Die prominentesten Untersuchungshäftlinge sind neben Karschi der Chef der nationalen Steuerbehörde Jacky Matza, sein Vorgänger Eitan Rub, und mehrere Geschäftsleute. Sie wurden nach den Haftterminen am Mittwoch als wichtigste Tatverdächtige verhört. Die Geschäftsleute sollen nach Angaben der Polizei Ernennungen von hohen und höchsten Beamten bei der Steuerbehörde beeinflusst und als Gegenleistung Steuererleichterungen erhalten haben.

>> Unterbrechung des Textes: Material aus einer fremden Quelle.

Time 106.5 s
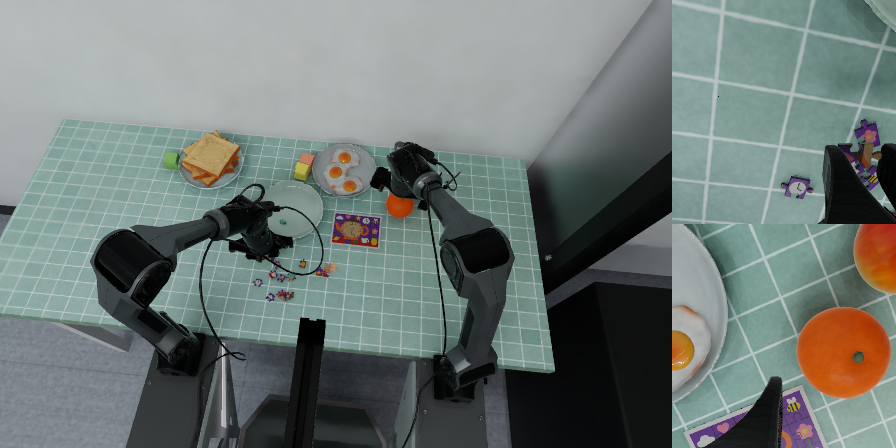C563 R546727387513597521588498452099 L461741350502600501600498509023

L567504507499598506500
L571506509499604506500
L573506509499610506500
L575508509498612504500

Schula Zaken soll noch als Sekretärin des damaligen Finanzministers Olmert gegen Bestechung Beförderungen in der Steuerbehörde angeschoben haben, darunter diejenige Matzas. Ihr Bruder, der zu diesem Zweck seine Beziehungen zu seiner Schwester ausgenutzt haben soll, wird nicht weniger als 19 Vergehen verdächtigt – darunter Bestechung, Korruption, Betrug und illegale Interventionen bei Ernennungen und Beförderungen. Matza wiederum soll sowohl Bestechungsgelder bezahlt als auch erhalten haben. Er wird des Amtsmissbrauchs, Betrugs und illegaler Ernennungen verdächtigt. Der Skandal geht weit über die Steuerbehörde hinaus. Der einflussreiche Wirtschafts- und Gesellschaftskolumnist Sever Plotzker befand denn auch: „Die Korruption im Steuersystem gefährdet Israels Stabilität mehr als die Attacken der Hisbollah.“

Während die Verhaftungswelle bei der Steuerbehörde lief, sagten drei Frauen in einem anderen Fall zugunsten des ehemaligen Justizministers Chaim Ramon vor Gericht aus. Ramon ist sexueller Belästigung angeklagt: Er soll einer Helferin im Amt des Ministerpräsidenten einen Zungenkuss aufgedrängt haben. Gegen einen anderen ehemaligen Justizminister, Zachi Hanegbi, derzeit mächtiger Vorsitzender des Knesset-Ausschusses für Außen- und Sicherheitspolitik, ist Anklage erhoben worden, weil er Dutzenden Parteifreunden Jobs ohne die notwendigen Ausschreibungen verschafft hat.

Doch alle diese und andere, kleinere Affären und Skandale werden von der Sex-Affäre um Staatspräsident Mosche Katsav überragt. In wenigen Wochen muss das Staatsoberhaupt zurücktreten, wenn nämlich offiziell Anklage gegen ihn erhoben wird wegen zahlreicher Sittlichkeitsdelikte. Der Justizberater der Regierung und Chef der Anklagebehörde, Menachem Mazuz, hat bereits entschieden, dass eine Anklageschrift eingereicht wird. Noch nicht entschieden ist allerdings die Frage, ob diese auch den Anklagepunkt der Vergewaltigung enthalten wird. Die Staatsanwaltschaft ist überzeugt, dass Katsav zumindest eine seiner Sekretärinnen mehrfach vergewaltigt hat, doch müssen die Beweise nicht nur zur Anklageerhebung ausreichen, sondern auch eine Verurteilung garantieren. Die ohnehin angeschlagene Justiz kann es sich nicht erlauben, den Staatspräsidenten aus dem Amt zu drängen und danach nicht mit allen Anklagepunkten bei Gericht durchzukommen.